You Just Lost The Game

In April 2009, Time magazine held its annual TIME 100 poll, part of which was dedicated to the most influential people on the planet. Candidates included the likes of Tina Fey, Hu Jintao, Gamal Mubarak, and other luminaries of art, science, business, government, and philanthropy. Time opened up the list to online voting, and the 4chan hivemind set to work putting moot at the top of the list. When they accomplished that, they decided it wasn’t fun enough. They eventually gamed the whole list, ensuring that the top twenty names would spell out a coded message to fellow /b/tards that they had indeed accomplished an epic win.
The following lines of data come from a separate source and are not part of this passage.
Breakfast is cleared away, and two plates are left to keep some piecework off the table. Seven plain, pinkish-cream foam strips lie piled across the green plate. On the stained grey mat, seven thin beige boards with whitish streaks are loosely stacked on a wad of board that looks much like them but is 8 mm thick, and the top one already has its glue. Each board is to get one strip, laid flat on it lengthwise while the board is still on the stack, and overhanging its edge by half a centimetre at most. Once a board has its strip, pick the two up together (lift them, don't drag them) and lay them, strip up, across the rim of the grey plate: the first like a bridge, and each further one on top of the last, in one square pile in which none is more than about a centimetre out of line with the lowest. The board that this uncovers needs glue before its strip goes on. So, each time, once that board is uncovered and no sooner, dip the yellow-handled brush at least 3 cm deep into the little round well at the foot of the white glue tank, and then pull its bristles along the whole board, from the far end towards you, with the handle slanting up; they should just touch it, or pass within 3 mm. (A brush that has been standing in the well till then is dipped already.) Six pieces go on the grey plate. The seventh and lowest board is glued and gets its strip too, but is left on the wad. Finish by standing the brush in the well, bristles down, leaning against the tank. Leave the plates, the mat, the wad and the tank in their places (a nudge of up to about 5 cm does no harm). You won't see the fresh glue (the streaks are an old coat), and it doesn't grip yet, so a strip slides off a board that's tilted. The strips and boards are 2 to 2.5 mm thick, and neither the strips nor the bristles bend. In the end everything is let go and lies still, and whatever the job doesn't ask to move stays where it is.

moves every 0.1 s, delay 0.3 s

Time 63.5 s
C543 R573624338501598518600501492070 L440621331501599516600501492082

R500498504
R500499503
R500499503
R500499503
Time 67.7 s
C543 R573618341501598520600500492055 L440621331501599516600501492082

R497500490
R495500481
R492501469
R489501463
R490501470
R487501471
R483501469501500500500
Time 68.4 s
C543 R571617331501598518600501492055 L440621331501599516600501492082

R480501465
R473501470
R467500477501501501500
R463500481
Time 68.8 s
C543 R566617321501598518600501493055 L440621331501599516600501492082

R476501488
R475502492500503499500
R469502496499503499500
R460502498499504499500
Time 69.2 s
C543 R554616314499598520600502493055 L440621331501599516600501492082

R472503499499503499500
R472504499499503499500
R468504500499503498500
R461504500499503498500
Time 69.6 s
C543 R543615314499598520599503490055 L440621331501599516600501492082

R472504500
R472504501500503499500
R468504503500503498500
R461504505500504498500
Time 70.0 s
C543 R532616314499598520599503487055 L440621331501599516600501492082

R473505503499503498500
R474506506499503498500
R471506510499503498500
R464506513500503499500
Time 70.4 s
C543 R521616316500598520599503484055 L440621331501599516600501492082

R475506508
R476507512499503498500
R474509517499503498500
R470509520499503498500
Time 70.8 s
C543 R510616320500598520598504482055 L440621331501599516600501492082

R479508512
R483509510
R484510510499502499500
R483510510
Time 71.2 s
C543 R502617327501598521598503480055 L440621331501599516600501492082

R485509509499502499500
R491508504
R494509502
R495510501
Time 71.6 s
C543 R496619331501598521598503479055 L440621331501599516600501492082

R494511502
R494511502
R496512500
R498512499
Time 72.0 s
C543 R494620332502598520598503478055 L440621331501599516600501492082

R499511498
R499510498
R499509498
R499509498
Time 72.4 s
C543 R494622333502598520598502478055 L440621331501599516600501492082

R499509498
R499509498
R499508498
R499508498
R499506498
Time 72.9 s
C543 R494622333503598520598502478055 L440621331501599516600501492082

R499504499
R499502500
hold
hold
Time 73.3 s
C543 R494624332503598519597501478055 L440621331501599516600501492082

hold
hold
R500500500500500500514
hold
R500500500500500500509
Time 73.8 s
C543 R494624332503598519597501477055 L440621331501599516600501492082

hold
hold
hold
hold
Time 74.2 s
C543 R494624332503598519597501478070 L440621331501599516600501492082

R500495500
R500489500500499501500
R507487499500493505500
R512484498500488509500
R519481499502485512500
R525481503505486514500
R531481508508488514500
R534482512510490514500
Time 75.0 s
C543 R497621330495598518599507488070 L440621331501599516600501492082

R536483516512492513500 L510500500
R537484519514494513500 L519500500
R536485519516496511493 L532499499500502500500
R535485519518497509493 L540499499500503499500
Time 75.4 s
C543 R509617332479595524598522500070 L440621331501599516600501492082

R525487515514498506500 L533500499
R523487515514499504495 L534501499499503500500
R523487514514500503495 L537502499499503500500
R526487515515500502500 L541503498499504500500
It all started when 4chan discovered that moot had been included as one of the many candidates in the TIME 100 poll. 4chan hackers (and this is low-level hacking to be sure) found that they could game the poll with a series of custom autovoter URLs associated with each candidate. The /b/tards spammed the URLs far and wide, including a limit for each, so the candidates would appear in the proper order. Time spotted the shenanigans, reset the poll, and changed the URL protocol in order to authenticate votes.

Now the challenge was really on. The hackers set up an IRC channel to discuss the hack, eventually figuring out how to bypass the authentication process (Internet Relay Chat, or IRC, is an early form of real-time chat favored by Anonymous because it’s easy to hide one’s IP address). Some autovoters were created that could vote one hundred times per minute. Others created apps that would cycle through IP addresses so the Time site wouldn’t be able to detect that the spam votes were coming from a single computer. Eventually the hackers were able to craft scripts that would easily manipulate the poll’s order. Their final list began:

  1. moot
  2. Anwar Ibrahim
  3. Rick Warren
  4. Baitulla Mehsud
  5. Larry Brilliant

And so on, with the first letter of each name spelling out MARBLECAKEALSOTHEGAME.

Marblecake is a probably fictional scatological sex act defined (if you are prepared to brave it) at urbandictionary.com. But what about The Game? This is a popular 4chan meme that presages the site. The point is to make the victim think of something or notice something very specific, with the moment of realization delivering a sense of having been had. The object of the game is to avoid thinking about The Game.

According to http://www.losethegame.net, The Game was invented in 1977 by members of the Cambridge University Science Fiction Society (CUSFS) as a variant of the White Bear Game, in which participants try to think of anything other than a white bear, which the human mind makes difficult in a mental phenomenon called ironic processing.

So it becomes a competition to make people recognize The Game in clever ways. On /b/, people will craft sprawling posts culminating in the anticlimax, “Oh, btw, you just lost the game.” They write “You Lost The Game” on currency and spray paint it on walls.

I first lost The Game when someone on /b/ urged me, “Check the TV Guide for 6:00pm on Thursday you won’t believe it!” I played along, and sure enough the broadcast description for that slot was a mere two words: The Game, a 1997 thriller starring Michael Douglas.

4chan’s gaming of the TIME 100 poll has gone down in history as one of the most epic Game-related wins, since they were able to make millions of people cognizant of The Game. Furthermore, they arguably established Anonymous as the true winner of the TIME 100 most influential poll.